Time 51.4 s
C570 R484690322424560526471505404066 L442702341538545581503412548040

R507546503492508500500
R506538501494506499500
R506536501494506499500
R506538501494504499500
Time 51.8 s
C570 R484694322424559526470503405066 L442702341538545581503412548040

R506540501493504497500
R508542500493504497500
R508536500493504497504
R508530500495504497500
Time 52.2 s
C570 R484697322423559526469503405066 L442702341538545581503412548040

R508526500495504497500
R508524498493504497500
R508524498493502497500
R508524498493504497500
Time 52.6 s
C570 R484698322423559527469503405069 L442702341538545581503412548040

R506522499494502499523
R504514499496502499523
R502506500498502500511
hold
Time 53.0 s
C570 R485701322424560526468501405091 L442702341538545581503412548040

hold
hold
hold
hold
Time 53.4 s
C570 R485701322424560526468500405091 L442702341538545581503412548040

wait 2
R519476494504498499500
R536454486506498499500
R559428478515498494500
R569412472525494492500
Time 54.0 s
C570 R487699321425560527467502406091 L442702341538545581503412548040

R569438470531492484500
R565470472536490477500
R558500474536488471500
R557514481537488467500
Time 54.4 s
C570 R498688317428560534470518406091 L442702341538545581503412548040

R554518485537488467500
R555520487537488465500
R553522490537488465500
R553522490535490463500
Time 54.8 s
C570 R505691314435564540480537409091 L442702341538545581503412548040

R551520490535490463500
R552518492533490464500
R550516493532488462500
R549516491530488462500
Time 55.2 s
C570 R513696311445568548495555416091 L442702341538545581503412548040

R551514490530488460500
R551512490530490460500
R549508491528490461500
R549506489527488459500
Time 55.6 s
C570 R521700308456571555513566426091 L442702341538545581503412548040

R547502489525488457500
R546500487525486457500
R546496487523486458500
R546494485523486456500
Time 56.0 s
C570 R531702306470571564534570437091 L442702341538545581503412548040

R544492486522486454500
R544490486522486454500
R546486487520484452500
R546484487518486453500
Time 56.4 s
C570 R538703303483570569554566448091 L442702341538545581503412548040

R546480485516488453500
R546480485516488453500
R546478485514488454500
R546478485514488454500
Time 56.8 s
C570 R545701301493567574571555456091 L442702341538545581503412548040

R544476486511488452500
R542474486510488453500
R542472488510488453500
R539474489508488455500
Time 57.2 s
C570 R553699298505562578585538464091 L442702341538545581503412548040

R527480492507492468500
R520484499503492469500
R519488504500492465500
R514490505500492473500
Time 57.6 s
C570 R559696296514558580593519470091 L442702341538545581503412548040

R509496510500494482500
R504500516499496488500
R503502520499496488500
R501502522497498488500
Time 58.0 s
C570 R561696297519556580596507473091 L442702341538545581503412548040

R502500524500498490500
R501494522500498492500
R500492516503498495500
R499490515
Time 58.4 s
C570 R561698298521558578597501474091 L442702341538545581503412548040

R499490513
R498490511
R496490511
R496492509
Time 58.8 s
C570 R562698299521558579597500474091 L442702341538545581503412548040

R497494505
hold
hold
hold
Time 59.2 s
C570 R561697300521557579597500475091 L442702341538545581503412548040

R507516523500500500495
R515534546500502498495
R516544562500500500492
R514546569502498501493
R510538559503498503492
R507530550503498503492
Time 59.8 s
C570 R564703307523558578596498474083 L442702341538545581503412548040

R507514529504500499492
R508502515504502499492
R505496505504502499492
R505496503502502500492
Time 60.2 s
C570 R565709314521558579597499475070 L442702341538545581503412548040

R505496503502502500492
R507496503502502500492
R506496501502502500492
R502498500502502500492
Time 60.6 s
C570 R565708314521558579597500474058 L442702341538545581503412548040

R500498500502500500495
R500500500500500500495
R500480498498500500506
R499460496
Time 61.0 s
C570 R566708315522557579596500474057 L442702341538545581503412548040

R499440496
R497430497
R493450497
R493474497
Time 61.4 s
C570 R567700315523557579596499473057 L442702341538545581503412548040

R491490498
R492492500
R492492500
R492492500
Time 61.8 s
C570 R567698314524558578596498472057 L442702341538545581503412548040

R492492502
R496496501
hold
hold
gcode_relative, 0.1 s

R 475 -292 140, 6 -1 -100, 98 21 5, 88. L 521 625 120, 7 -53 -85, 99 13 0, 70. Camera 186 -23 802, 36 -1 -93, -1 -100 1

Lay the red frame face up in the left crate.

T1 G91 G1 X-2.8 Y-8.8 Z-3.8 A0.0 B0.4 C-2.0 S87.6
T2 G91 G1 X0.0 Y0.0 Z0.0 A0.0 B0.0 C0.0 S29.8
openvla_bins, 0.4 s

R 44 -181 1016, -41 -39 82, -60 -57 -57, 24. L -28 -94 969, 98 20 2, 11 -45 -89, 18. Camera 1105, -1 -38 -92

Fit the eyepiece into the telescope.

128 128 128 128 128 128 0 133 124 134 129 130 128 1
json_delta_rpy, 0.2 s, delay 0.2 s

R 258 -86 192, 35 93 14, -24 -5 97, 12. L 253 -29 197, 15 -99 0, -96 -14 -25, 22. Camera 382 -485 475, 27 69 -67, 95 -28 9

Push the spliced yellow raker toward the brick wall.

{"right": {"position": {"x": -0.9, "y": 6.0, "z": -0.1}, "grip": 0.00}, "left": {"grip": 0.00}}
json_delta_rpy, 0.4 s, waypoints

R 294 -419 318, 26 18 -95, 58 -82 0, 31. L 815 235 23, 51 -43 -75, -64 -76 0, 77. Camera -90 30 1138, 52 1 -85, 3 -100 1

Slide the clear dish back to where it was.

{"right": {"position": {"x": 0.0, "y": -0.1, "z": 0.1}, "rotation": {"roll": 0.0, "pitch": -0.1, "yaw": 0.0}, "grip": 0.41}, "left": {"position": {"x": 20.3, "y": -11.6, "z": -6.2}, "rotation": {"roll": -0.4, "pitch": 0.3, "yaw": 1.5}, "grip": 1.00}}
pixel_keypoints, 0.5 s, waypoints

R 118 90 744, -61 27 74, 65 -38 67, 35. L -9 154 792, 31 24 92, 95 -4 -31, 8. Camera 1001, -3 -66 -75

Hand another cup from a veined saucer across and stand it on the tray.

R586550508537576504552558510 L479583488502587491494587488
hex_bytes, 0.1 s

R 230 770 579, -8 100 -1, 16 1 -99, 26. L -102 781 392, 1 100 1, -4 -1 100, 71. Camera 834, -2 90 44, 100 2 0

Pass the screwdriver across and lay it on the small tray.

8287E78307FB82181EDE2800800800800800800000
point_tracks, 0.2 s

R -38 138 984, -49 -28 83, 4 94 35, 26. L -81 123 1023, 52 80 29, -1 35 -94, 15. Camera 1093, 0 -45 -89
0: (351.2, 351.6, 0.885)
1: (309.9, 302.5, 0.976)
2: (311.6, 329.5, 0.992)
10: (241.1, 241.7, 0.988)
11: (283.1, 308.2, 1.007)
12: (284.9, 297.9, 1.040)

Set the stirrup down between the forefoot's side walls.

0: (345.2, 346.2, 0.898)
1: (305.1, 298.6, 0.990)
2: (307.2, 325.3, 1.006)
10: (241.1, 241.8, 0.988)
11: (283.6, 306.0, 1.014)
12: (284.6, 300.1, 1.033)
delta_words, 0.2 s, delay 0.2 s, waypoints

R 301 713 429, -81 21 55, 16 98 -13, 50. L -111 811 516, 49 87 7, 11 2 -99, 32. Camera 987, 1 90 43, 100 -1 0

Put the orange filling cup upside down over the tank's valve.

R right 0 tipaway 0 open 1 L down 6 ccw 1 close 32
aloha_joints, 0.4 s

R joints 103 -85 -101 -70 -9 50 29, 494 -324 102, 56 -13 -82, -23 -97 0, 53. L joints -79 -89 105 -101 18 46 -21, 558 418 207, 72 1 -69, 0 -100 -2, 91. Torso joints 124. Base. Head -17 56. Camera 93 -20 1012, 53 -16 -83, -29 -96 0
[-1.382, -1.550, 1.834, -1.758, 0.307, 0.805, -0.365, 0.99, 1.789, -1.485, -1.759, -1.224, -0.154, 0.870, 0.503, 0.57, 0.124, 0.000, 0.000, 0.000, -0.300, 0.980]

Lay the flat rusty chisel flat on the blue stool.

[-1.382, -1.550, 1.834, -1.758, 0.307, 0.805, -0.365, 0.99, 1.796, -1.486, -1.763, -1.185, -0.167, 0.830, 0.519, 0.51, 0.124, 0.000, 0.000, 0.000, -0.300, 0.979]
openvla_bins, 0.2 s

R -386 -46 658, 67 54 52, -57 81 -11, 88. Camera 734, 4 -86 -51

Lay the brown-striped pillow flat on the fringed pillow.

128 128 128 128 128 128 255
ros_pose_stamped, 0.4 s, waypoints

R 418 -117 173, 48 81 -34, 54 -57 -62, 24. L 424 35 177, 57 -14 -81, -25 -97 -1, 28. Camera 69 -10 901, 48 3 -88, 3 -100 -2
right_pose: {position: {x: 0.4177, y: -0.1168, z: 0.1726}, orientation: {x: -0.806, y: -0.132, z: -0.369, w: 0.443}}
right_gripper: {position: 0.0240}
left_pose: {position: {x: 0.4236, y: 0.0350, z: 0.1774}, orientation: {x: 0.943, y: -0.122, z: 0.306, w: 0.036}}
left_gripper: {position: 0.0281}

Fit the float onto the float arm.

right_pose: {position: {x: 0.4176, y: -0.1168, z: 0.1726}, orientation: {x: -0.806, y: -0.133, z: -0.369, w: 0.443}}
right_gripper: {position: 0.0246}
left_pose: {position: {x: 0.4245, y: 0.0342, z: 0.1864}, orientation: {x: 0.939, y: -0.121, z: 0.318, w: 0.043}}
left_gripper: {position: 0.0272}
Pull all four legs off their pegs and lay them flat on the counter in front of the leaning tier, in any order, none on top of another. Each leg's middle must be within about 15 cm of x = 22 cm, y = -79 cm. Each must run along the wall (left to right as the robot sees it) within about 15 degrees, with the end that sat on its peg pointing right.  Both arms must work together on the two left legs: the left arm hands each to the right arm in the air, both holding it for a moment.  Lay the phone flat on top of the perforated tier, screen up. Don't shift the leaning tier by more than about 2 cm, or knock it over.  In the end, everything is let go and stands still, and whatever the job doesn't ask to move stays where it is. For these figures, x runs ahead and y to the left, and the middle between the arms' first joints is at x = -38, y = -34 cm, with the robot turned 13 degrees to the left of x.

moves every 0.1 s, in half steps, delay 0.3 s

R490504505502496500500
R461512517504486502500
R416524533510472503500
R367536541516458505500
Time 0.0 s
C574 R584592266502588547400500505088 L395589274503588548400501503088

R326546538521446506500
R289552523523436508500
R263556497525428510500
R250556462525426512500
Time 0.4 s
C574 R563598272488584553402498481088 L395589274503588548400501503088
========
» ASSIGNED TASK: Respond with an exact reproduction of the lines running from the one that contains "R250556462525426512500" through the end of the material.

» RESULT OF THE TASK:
R250556462525426512500
Time 0.4 s
C574 R563598272488584553402498481088 L395589274503588548400501503088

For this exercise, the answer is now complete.